As an example of the exploration strategy for Mars, orbit-based data can identify rocks' lithologies, recording the paleoenvironmental conditions with groundwater flowing through sulfate- and serpentine-containing rocks at Northeast Syrtis Major. The presence of serpentine alongside oxidized sulfur indicates the presence of redox interfaces. Abundant fracturing in the area and the presence of secondary minerals (Quinn and Ehlmann, 2019) suggest lithological interfaces and substantial fluid flow. Calculations of Gibbs free energy suggest that these martian habitats had the necessary energy to support anaerobic oxidation of CH₄ (Marlow et al., 2014a). Mobile surface explorers with camera and instruments for remote assessment of mineralogy and chemistry can then pinpoint lithologic and mineralogical interfaces such as fractures, redox fronts, and zones of low-temperature aqueous mineralization: for example, crosscutting serpentine veins, serpentine-carbonate contacts, and zones of intense magnetite precipitation to meters then centimeters in scale. Advanced instruments for petrology employed in contact with the rock then examine a variety of initial observables, characteristic of sites hosting signatures of paleo-rock-hosted life, including organics and organic-mineral associations (Tables 1 and 2). In select cases (e.g., complex mineralized filaments, reduction spheroids, concretions or framboidal pyrite), a biosignature may be deemed highly likely, especially if concentrations of organic matter are associated with it. However, the best confirmation of biogenicity would require further higher-resolution laboratory analyses on Earth that include significant sample preparation and nanometer-scale analyses.
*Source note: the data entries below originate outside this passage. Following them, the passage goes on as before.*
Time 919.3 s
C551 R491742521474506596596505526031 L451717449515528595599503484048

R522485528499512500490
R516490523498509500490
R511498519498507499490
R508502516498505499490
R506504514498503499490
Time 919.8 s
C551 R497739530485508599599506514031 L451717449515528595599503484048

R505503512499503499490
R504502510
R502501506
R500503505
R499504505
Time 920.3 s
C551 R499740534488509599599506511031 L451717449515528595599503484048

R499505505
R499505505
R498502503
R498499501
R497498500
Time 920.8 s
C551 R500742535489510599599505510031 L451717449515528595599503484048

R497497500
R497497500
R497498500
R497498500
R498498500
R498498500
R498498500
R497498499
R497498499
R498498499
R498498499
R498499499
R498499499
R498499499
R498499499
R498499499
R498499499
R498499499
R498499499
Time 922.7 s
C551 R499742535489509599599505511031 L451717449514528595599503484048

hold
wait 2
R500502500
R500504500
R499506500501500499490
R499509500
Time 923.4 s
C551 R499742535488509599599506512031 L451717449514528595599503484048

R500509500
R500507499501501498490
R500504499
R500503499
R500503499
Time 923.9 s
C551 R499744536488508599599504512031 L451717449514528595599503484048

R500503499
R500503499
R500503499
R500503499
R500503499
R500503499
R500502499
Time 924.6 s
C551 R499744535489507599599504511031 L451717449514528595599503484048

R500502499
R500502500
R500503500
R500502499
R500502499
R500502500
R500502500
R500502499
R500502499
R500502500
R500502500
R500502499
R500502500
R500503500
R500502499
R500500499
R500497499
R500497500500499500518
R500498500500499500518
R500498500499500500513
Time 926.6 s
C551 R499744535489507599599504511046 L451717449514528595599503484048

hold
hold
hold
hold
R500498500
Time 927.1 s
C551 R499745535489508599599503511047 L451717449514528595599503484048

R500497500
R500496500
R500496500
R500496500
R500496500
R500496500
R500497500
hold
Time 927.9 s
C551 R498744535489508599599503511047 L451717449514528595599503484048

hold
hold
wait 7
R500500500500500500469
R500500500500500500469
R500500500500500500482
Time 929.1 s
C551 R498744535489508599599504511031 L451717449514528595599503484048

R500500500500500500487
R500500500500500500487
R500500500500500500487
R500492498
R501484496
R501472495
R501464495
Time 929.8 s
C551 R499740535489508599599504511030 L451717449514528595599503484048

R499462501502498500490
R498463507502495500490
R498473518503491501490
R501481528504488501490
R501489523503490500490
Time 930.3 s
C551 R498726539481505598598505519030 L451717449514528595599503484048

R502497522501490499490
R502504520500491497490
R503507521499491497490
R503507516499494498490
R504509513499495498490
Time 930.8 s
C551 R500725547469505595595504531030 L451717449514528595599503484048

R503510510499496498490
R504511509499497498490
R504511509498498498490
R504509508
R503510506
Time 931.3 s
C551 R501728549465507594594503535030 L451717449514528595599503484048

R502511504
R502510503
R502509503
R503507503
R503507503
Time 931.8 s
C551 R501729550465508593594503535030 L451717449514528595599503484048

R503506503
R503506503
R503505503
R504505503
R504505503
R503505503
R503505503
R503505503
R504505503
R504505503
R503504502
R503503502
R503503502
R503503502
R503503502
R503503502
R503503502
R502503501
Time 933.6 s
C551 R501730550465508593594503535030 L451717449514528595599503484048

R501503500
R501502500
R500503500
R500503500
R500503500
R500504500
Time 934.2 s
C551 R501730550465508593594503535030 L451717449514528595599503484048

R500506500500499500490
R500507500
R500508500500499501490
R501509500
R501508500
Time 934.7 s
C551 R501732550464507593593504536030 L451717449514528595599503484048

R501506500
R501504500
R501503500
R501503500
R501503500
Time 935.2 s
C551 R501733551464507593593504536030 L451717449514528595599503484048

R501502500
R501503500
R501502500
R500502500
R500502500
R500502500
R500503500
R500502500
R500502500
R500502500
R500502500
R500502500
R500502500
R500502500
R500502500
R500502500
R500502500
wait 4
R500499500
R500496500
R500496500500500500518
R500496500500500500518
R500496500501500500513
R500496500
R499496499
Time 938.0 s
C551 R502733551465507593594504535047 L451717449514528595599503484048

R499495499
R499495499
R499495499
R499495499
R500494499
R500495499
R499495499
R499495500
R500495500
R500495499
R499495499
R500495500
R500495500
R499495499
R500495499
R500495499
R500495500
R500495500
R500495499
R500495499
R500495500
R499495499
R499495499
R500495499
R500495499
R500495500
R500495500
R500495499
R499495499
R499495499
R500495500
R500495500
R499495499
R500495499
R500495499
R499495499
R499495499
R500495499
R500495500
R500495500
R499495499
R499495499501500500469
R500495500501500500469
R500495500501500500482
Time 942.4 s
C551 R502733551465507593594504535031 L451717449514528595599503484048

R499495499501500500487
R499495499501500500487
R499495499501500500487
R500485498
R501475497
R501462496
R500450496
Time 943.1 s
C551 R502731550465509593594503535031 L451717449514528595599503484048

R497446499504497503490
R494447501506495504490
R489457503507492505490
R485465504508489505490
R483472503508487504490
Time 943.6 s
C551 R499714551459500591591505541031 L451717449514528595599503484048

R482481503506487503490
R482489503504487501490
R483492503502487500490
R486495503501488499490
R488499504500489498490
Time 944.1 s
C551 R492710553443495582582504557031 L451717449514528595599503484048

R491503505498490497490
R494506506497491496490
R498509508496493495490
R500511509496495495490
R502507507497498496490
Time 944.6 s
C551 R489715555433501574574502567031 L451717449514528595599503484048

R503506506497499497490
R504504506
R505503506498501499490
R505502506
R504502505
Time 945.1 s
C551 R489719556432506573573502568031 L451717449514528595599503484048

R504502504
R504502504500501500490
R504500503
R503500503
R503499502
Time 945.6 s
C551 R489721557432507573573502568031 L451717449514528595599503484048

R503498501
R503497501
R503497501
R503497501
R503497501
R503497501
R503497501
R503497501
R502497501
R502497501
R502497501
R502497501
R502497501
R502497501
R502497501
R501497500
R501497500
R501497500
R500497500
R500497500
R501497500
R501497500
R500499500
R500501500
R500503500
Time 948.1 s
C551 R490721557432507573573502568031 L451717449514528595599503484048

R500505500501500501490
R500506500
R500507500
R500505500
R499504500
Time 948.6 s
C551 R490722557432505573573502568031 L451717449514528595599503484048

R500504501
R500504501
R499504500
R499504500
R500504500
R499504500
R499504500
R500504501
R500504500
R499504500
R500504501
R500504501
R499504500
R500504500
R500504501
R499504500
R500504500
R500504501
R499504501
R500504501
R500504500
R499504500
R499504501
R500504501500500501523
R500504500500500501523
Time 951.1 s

In addition to the igneous and sedimentary rocks at Northeast Syrtis and Nili Fossae, igneous and sedimentary rocks altered by groundwater at Valles Marineris (Thollot et al., 2012), sediments in the Terra Sirenum craters (Wray et al., 2011; Ehlmann et al., 2016b), and even Gale Crater present opportunities for searching for subsurface life. Organics have been found in diagenetically altered Gale Crater sediments, though their origin as sedimentary detritus or from later fluids cannot be established from the bulk sample composition reported from the Curiosity rover's instruments (Eigenbrode et al., 2018). As of this writing, the long-lived subsurface habitats on Mars have not yet been targeted in geological or astrobiological investigations of the Mars exploration program, which has instead targeted depositional basins, following an Earth environmental model. As subsurface habitats for rock-hosted life are the most promising sites for preservation of ancient martian life (Section 2), the best prospects for life on our neighboring world await future exploration by in situ missions or sample return.